Re: [R] Using R in a university course: dealing with proposal comments

From: Stas Kolenikov <skolenik_at_gmail.com>
Date: Mon, 11 Feb 2008 08:57:53 -0600

I've been teaching an intro stats class to engineering students (who are better in calculus and math than med students, I would imagine), and use of R has never been received very warmly. I might not be teaching it right, but their (quite valid, from their standpoint) concerns were that they would have to learn a tool that they will never use (so they might have been better off with statistics toolbox from Matlab say, as they use the latter in their DiffEq, Circuits and other classes), and that did not get enough credit points for doing those (and indeed I was suggesting using R as an extra credit, essentially as a bypass so as not to use the tables in the end of the book). With health sciences people, I would expect they would want to learn the tool that they would use for life
-- at least that's my impression with the applied researchers that
I've interacted with: their computer literacy is often limited to a small number of software titles, but they know each of them quite well. R might be just too dynamic for them.
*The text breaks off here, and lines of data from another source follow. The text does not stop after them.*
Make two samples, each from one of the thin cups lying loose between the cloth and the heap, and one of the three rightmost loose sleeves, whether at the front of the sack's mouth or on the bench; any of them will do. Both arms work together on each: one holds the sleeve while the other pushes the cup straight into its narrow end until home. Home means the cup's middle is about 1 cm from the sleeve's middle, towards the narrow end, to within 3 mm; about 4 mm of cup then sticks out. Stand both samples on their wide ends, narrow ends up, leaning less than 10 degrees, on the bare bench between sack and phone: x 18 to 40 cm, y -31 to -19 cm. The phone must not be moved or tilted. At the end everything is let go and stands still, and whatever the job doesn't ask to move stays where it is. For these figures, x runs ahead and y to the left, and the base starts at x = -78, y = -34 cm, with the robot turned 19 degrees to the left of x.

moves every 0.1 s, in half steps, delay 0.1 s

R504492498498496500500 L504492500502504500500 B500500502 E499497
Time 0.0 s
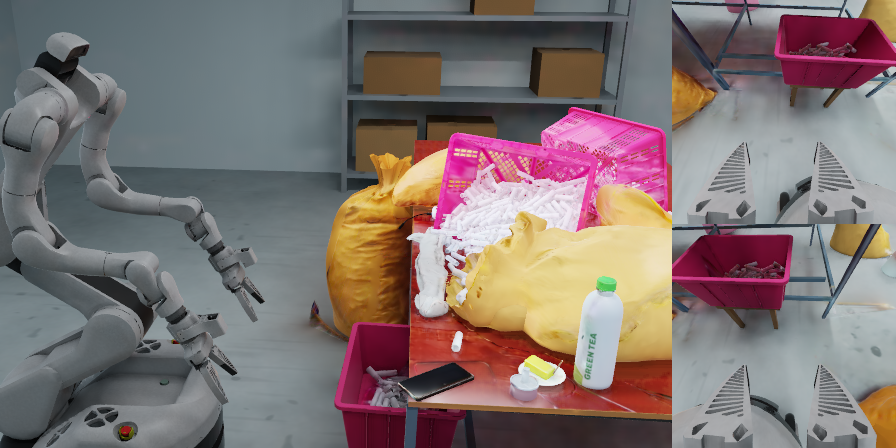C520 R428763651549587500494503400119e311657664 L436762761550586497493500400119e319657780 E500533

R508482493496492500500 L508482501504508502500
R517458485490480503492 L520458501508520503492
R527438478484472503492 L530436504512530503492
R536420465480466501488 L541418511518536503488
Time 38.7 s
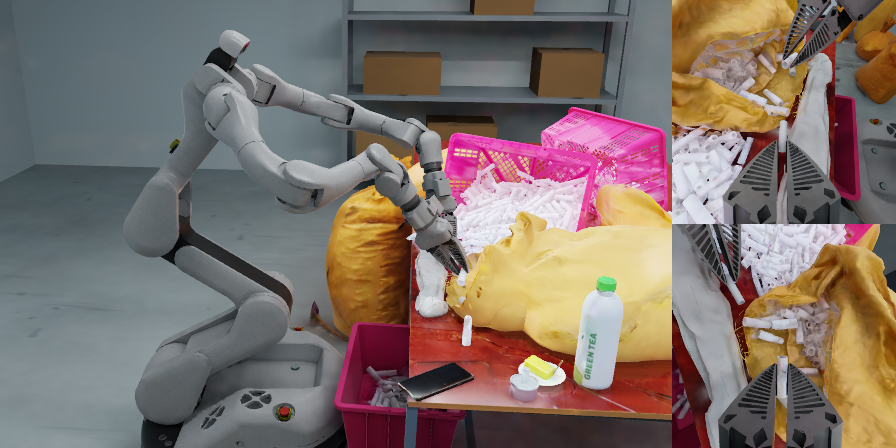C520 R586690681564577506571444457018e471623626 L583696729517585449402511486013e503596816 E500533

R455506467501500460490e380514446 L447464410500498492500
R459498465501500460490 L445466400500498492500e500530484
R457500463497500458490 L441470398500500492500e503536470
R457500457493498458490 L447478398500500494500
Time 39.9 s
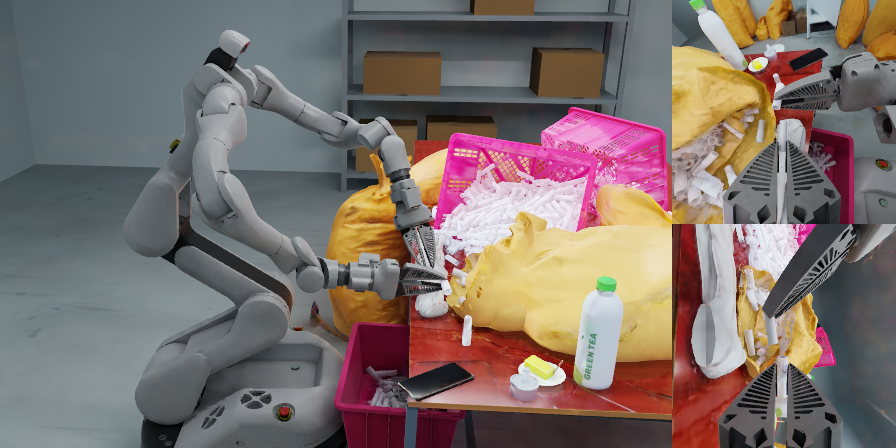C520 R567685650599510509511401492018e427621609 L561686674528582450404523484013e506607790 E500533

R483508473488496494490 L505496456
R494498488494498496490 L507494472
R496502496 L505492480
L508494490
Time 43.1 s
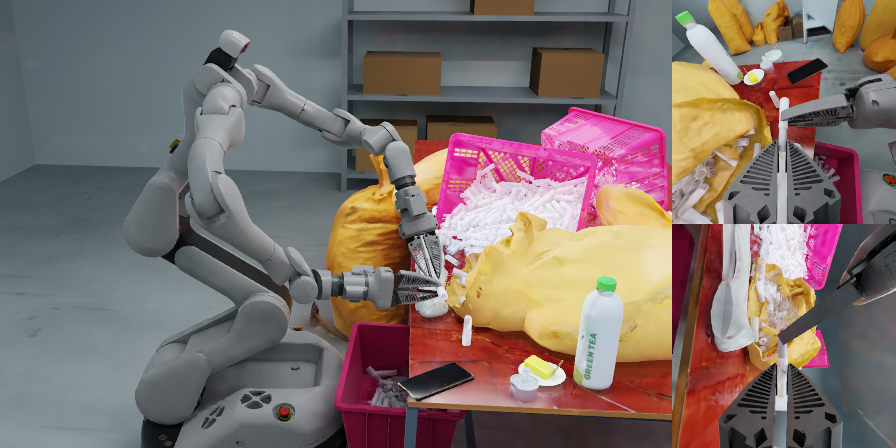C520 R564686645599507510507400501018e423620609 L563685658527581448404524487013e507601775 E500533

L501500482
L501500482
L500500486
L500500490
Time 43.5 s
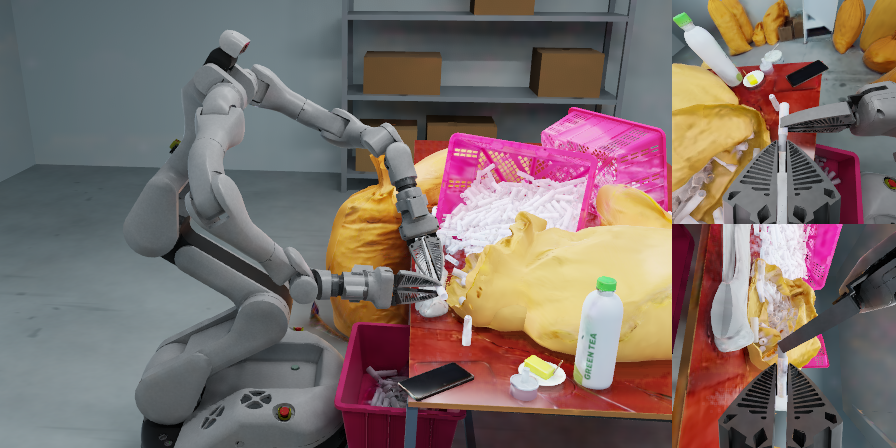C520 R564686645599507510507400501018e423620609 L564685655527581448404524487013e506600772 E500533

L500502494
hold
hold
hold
Again, it's not terribly clear whether they will use it at all if that's the only statistics class they take for breadth requirement. If anything, I would expect SAS and Stata to be more widely used in biostatistics, so teaching any of those might be of greater service and use to your students. Training researchers of tomorrow might be great, but ifyour students get on the market in the end of the semester, they won't have the luxury of waiting until R becomes THE package of choice.